Some years ago, we examined whether exculpatory releases signed by patients at the behest of health care providers prior to treatment are enforceable in subsequent medical malpractice actions. See Moore and Gaier, Courts Disfavor Exculpatory Releases, NYLJ Oct. 6, 1998, p. 3. A review of the pertinent decisional law indicated that such agreements have been held unenforceable and void as against public policy. See Rosenthal v. Bologna, 211 A.D.2d 436 (1st Dept. 1995); Ash v. New York University Dental Center, 164 A.D.2d 366 (1st Dept. 1990); Abramowitz v. New York University Dental Center, Col. of Dentistry, 110 A.D.2d 343 (2d Dept. 1985); Morabito v. New York University Dental Center. 104 A.D.2d 1064 (1st Dept. 1984); Dedely v. Kings Highway Hosp. Ctr., 162 Misc.2d 444 (Sup. Ct., Kings Co. 1994). Cf. Boll v. Sharpe & Dohme, 307 N.Y. 646 (1954), aff’g, 281 App. Div. 568 (1st Dept. 1953). There have been no developments in the law regarding such releases since that column was published.

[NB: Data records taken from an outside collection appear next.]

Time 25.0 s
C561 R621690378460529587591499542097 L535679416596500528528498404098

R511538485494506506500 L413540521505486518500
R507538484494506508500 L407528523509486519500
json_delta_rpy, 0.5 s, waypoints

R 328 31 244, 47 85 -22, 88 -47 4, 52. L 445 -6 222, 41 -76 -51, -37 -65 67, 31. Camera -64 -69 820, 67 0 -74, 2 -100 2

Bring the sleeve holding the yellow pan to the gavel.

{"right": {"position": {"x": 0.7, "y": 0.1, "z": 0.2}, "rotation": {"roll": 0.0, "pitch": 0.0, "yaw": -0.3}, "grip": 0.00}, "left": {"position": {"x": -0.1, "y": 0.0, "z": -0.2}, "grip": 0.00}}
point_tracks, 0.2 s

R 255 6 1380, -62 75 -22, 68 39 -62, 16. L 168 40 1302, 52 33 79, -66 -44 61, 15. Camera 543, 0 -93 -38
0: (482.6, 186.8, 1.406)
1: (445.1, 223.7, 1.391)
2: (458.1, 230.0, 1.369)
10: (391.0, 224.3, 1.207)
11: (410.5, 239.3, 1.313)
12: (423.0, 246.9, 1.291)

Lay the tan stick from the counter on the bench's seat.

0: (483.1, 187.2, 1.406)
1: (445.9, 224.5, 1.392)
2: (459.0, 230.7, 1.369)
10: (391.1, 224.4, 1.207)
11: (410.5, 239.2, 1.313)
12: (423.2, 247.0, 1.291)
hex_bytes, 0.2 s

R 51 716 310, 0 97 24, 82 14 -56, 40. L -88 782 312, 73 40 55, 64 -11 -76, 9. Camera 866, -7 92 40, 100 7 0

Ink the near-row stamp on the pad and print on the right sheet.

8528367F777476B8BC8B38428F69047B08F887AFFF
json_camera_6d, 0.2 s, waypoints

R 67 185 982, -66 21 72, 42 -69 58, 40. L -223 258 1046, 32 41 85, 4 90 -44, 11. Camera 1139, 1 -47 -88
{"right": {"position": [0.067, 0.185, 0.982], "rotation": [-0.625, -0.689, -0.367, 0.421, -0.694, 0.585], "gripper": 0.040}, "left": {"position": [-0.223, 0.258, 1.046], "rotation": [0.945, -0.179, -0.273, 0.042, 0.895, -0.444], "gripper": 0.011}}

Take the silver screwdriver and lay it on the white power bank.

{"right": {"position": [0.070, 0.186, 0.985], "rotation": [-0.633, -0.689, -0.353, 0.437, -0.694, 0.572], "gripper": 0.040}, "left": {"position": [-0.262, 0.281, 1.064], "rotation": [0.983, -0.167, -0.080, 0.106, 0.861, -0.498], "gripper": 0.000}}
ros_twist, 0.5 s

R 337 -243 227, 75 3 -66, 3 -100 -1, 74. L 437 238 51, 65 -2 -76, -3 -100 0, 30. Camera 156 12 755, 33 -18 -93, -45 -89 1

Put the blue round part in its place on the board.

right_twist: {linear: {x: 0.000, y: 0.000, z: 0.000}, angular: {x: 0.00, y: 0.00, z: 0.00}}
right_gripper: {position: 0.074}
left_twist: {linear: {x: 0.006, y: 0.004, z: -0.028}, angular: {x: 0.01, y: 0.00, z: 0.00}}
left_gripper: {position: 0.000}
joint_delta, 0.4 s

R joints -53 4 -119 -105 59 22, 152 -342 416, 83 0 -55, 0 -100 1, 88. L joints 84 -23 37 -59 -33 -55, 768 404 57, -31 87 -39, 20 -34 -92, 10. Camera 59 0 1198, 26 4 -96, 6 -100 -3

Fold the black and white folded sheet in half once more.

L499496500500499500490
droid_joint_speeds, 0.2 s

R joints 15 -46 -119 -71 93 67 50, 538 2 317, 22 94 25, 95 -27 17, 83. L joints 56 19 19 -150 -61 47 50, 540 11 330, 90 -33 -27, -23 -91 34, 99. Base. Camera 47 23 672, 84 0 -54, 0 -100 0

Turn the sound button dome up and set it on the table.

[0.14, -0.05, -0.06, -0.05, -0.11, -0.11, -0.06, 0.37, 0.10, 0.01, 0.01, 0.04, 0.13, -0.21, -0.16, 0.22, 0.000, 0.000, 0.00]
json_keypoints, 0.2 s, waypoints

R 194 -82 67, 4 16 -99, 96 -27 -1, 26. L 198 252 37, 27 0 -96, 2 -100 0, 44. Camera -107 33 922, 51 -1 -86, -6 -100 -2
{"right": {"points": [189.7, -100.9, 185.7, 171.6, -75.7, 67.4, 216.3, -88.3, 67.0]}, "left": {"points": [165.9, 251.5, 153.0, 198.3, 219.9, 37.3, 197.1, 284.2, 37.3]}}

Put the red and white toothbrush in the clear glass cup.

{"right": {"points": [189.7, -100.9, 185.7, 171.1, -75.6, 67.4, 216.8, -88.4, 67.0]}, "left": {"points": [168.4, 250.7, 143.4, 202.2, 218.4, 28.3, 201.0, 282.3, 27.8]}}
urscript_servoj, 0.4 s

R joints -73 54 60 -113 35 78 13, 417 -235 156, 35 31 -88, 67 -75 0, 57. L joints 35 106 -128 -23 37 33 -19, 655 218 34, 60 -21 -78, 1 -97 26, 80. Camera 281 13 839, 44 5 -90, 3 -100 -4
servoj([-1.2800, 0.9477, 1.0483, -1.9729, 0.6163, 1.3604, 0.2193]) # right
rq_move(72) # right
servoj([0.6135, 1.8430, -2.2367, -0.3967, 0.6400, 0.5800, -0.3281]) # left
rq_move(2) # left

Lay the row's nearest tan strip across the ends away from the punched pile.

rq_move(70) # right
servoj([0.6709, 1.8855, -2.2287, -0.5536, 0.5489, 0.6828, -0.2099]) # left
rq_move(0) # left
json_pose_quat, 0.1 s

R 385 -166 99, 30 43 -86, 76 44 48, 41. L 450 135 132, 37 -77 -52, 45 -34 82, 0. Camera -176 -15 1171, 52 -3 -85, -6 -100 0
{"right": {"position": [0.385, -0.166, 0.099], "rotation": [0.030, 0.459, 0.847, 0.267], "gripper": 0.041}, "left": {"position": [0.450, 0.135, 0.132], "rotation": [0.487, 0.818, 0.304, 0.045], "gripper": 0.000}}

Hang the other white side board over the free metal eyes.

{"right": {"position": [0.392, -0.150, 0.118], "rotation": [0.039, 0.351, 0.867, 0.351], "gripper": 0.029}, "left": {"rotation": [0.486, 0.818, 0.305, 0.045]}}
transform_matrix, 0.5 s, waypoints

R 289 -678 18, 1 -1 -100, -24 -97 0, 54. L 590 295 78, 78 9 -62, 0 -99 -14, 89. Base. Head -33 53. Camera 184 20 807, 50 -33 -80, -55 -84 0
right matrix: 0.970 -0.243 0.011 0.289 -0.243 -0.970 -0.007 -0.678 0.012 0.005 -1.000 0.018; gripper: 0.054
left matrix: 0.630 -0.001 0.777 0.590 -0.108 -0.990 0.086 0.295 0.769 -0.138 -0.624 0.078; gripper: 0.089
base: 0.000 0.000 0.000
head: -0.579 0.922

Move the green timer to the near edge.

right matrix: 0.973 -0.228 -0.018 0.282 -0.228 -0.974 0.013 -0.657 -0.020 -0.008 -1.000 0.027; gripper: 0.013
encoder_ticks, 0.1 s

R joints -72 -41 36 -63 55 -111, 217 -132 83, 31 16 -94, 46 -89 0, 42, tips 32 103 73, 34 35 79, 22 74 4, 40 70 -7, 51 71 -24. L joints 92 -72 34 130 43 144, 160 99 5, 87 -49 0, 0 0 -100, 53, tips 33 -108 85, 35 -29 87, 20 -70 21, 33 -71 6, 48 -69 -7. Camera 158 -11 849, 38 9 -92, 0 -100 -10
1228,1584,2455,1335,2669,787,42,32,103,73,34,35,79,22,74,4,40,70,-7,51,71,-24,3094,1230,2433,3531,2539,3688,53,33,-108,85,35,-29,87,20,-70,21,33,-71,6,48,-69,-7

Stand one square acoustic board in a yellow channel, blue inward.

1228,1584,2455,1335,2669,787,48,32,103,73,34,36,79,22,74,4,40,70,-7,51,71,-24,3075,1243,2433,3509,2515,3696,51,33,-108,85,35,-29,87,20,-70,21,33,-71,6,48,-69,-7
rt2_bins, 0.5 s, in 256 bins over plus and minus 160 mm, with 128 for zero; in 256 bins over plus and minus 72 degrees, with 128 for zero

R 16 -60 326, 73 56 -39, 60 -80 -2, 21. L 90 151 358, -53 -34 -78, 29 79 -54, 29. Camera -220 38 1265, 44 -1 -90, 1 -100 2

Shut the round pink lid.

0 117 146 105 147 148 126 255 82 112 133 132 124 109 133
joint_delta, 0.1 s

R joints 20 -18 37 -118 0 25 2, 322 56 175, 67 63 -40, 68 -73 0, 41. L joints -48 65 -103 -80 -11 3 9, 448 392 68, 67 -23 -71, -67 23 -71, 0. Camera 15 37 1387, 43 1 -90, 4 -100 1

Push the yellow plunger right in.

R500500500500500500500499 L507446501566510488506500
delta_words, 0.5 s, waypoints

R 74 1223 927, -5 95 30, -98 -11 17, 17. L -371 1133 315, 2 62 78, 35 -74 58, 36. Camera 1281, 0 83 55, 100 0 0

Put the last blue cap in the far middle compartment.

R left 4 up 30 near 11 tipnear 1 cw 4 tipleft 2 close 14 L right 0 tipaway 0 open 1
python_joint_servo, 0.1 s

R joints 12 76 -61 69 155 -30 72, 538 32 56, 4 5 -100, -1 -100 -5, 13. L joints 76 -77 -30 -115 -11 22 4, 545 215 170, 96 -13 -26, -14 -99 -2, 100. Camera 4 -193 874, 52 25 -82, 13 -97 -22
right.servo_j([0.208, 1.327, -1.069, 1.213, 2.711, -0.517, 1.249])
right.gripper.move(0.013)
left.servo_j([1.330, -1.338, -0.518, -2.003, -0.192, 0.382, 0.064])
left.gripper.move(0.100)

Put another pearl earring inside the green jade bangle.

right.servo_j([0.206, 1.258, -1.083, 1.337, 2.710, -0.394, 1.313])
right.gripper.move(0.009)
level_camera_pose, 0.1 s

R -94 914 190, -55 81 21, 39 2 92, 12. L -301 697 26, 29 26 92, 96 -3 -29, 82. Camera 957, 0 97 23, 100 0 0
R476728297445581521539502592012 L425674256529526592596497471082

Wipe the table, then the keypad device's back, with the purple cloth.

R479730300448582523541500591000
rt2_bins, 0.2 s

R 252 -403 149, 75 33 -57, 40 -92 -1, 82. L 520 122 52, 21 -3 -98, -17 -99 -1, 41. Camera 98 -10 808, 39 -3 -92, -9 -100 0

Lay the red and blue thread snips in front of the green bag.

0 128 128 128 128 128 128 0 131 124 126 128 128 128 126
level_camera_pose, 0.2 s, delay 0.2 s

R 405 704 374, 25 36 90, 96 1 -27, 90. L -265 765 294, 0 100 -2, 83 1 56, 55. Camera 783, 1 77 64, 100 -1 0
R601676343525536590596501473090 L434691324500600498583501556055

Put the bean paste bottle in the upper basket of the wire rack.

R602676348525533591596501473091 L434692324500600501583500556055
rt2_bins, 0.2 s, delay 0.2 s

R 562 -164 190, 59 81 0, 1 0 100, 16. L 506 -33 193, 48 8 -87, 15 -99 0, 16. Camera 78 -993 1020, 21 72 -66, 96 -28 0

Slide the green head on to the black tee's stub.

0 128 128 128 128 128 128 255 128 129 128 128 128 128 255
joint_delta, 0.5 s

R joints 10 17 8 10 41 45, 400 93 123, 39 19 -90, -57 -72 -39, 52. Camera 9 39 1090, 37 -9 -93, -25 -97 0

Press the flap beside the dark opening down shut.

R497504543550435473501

Earlier this year, however, a trial level decision addressed what appears to be a new approach by some health care providers to impede potential malpractice actions before rendering treatment. Prior to undergoing surgery, the plaintiff in Mercado v. Schwartz, 63 Misc.3d 362 (Sup. Ct., Suffolk Co., 2019), signed a form purporting to impose various requirements on any subsequent malpractice actions. In a detailed analysis reminiscent of the decisions assessing exculpatory releases, Justice Sanford N. Burland concluded that the challenged provisions were unenforceable. That opinion is the subject of this column.